We Are Going
- Author: Oodgeroo Noonuccal
- Language: English
- Genre: Poetry collection
- Publisher: Jacaranda Press
- Publication date: 1964
- Publication place: Australia
- Media type: Print
- Pages: 43 pp

= We Are Going =

Poetry collection by Oodgeroo Noonuccal

We Are Going (1964) is a collection of poems by Australian writer Oodgeroo Noonuccal. It was published by Jacaranda Press in 1964.

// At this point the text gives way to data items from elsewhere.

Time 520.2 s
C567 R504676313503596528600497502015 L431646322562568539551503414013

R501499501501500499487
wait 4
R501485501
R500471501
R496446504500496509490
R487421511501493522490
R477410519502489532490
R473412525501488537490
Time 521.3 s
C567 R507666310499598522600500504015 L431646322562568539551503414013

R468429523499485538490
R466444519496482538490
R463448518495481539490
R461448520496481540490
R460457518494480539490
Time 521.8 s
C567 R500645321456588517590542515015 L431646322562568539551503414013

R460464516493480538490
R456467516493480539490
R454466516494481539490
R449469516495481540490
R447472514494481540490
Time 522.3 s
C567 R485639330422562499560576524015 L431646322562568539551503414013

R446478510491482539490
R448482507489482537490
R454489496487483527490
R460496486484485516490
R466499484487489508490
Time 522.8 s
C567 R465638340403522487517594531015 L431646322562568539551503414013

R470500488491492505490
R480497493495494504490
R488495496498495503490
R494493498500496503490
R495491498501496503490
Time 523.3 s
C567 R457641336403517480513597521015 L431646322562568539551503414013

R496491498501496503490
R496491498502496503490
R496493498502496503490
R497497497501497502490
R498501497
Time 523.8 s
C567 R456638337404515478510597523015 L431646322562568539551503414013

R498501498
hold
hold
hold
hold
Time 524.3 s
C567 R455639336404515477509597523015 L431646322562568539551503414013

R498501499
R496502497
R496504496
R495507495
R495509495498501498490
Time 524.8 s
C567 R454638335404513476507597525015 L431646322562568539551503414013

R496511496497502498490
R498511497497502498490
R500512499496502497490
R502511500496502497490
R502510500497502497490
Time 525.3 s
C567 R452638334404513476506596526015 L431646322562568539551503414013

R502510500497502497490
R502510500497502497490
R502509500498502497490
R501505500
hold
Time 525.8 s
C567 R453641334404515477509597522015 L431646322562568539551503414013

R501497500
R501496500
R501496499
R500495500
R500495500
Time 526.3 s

The collection includes 29 poems by the author, from a variety of original sources. This is the first collection of poems by Oodgeroo Noonuccal (originally published as by "Kath Walker").

==Contents==

- "Aboriginal Charter of Rights"
- "My Love"
- "Colour Bar"
- "Son of Mine"
- "I Am Proud"
- "Namatjira"
- "The Dispossessed"
- "The Teachers"
- "Then and Now"
- "White Man, Dark Man"
- "Corroboree"
- "Cookalingee"
- "Stone Age"
- "Freedom"
- "We Are Going"
- "Tree Grave"
- "United We Win"
- "The Bunyip"
- "Gooboora, the Silent Pool"
- "Dawn Wail for the Dead"
- "Acacia Ridge"
- "The Unhappy Race : The Myall Speaks"
- "Whynot Street"
- "White Australia"
- "The Protectors"
- "Intolerance"
- "Let Us Not Be Bitter"
- "An Appeal"
- "A Song of Hope"

==Dedication==
- "Dedicated with pride to all the members of the Federal Council of Aboriginal and Torres Strait Islanders Advancement, whose motto is : 'All human beings are born free and equal in dignity and rights...and should act towards one another in a spirit of brotherhood.' (Article 1. Declaration of Human Rights)"

==Critical reception==

Writing in the Sydney Tribune reviewer Jim Henderson called the collection a "battle cry", and stated: "No one with a spark of humanity in their make-up will remain unmoved after reading Kath Walker's book of poems We Are Going...The racists won't like it, the cattle barons who make money out of the exploitation of the colored stockmen will find it distasteful, but the ordinary Australian democrat will hail it...The book is in the genuine Australian tradition of Lawson and Co., and, though unique in that it is the first ever by an Australian Aboriginal, it can stand on its own feet as literature."

==Publication history==
After the book's initial publication by Jacaranda Press in 1964, it was then published as follows:

- Citadel Press, USA, 1965
- Jacaranda Press, Australia, 1964

The book was also translated into Italian in 2013.

==See also==

- 1964 in Australian literature

==Notes==
- The collection contains a foreword by James Devaney.